Trujillo’s contract originally ran from June 2020 to June 2022. That’s standard in the education world. His contract now runs through June 2023.
It’s hard to get a superintendent to take a job for a one year contract. School boards don’t want to be saddled with two year contracts, because board composition changes with elections and a new board could be supervising a superintendent the majority doesn’t want.
And want is the right word. Often it isn’t about skills, performance or ability. Actually more often it’s about politics, parents and God help us, sports.
But to give Trujillo another year when he has yet to prove most of his abilities was a bad move on the part of the Board. We don’t doubt Trujillo’s experience and abilities, but when it comes to running a school district, you’d like to see some solid accomplishments, a couple of wins, a change in test scores, graduation rates, attendance. He can’t demonstrate that right now. Actually no one outside of his administration knows where any of those metrics are.
The state is content to change an F that represents zero into one that represents 50 so that a student’s average can drag him or her along and push them along to the next grade and say, good riddance. That’s not helping anyone but runs in line with our current system of refusing to hold back students not performing at grade level.
Everyone would like to see bullying addressed, fewer calls from security for cops, fewer fights, less vandalism. We don’t know how Trujillo will handle those issues. As Mesa Vista Superintendent Albert Martinez said, the fights and bullying have stopped at his school. Clearly they’ve stopped at every school practicing virtual lessons.
The Board members in favor of giving Trujillo another year were perhaps hoping for stability, something the District got a taste of with former superintendent Bobbie Gutierrez. The instability problem isn’t solved by a three-year contract. Trujillo can quit any time he gets a better offer or is tired of working for the Board.
He can also be fired and taxpayers would have to buy out the remainder of his contract. That’s happened many times.
The next school board election is in November. Board President Yolanda Salazar will be up for re-election and Brandon Bustos, who is finishing Matthew Paña’s term, must run for election. We don’t know if either or both will run but the remaining three Board members are also split on renewing Trujillo’s contract, so he didn’t really need protecting from this Board.

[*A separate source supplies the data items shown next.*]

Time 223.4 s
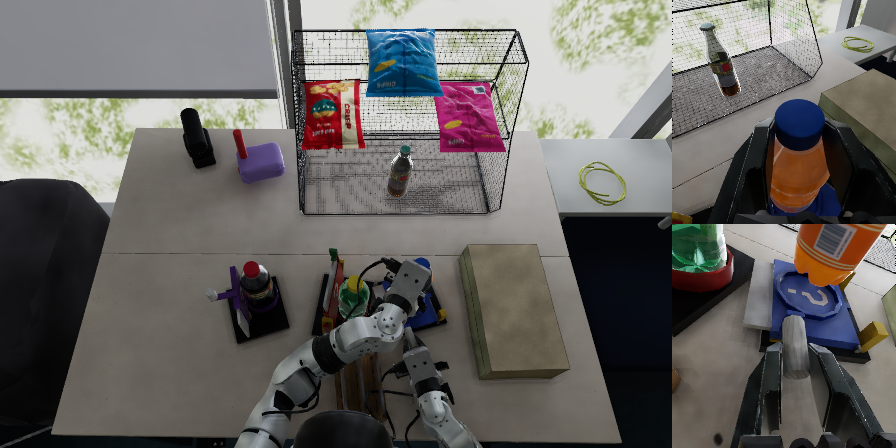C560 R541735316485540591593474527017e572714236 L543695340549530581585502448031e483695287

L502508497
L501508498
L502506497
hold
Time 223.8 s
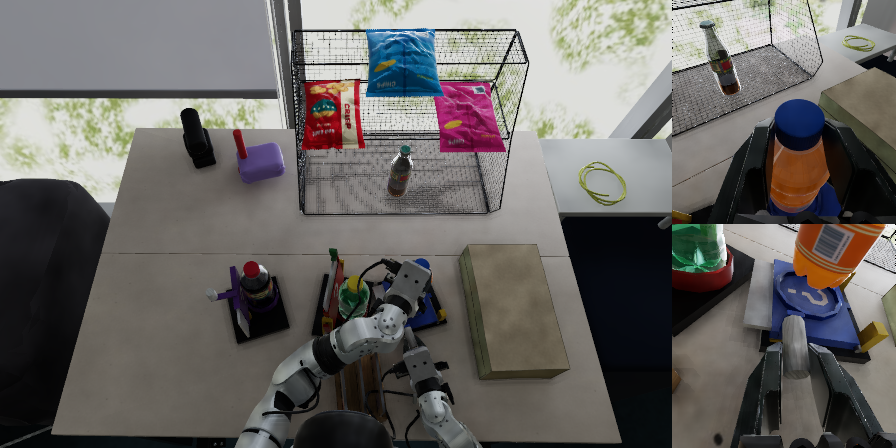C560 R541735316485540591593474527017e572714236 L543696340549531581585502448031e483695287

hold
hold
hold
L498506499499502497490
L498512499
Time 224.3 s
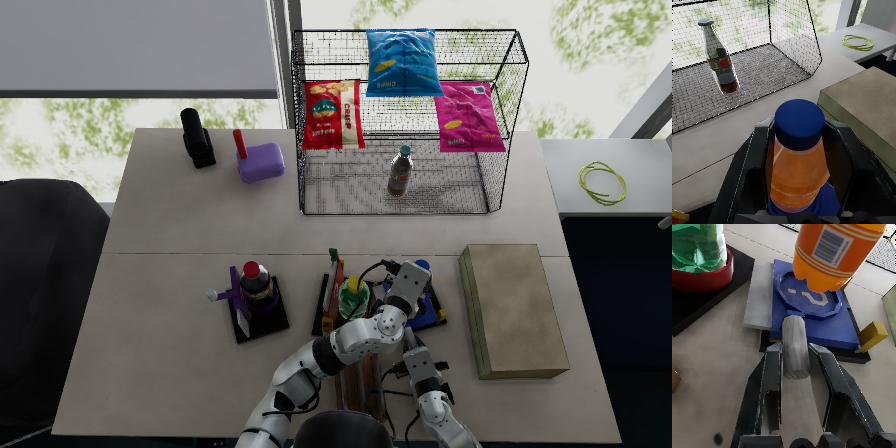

Superintendents come and go and few are devoted to a school District so much as they are a compensation package and the ability to do a job with minimal interference from people who know little to nothing about running a district.
When students return to school along with the mountain of issues that will accompany their return, we’ll find out what kind of superintendent Trujillo is. After he amazes us with a year of accomplishments, then we’ll support a contract extension and maybe a raise.